EPWForge departs from conventional weather file workflows in several important ways:
Percentiles are assigned at the model level. All variables at a given percentile originate from the same CMIP6 model realization, preserving internally consistent relationships between temperature, humidity, solar radiation, and wind. Approaches that rank each variable independently can produce physically impossible weather states (for example, very high temperature paired with very low solar radiation drawn from different models).
Future ASHRAE design values are derived directly from the full 8760-hour morphed dataset, ensuring consistency between extreme values and coincident conditions. This is materially different from delta-only methods that simply offset historical design values.

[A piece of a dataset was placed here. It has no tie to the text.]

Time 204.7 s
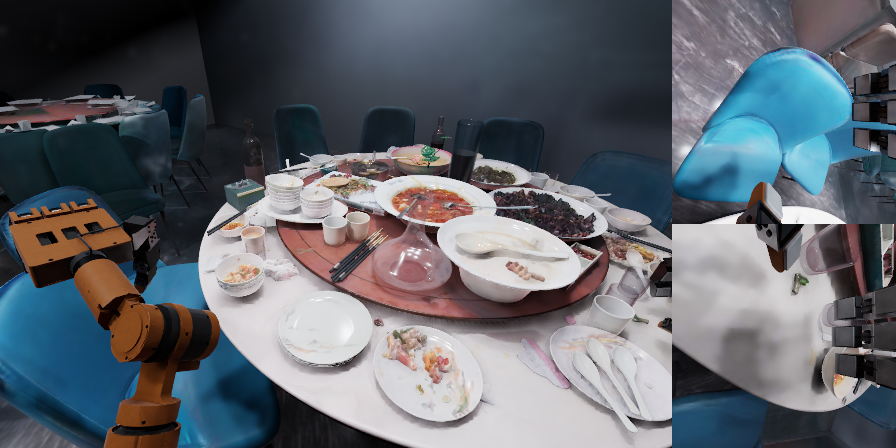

Each CMIP6 model produces a distinct EPW file, allowing simulation across the full ensemble to quantify uncertainty in loads, energy use, and thermal comfort.
In contrast to traditional delta-only approaches, EPWForge operates on full hourly distributions rather than adjusting summary statistics — preserving extremes, coincident conditions, and inter-variable relationships throughout the morphing process.
TMY data is sourced from Climate.OneBuilding.Org, derived from ASHRAE IWEC2, TMY3, and TMYx datasets. Using the de facto reference for the energy modeling community ensures compatibility and reproducibility of simulation results across projects and firms.
Infrastructure: EPWForge maintains a local mirror — GuzzStations — of 74,693 EPW files covering 17,137 stations, audited monthly against the upstream OneBuilding spreadsheet so requests never depend on third-party uptime. Catalog and library are kept in 1:1 sync; dead entries from OneBuilding's own spreadsheet drift are pruned from our station picker so users never click into a file that doesn't exist.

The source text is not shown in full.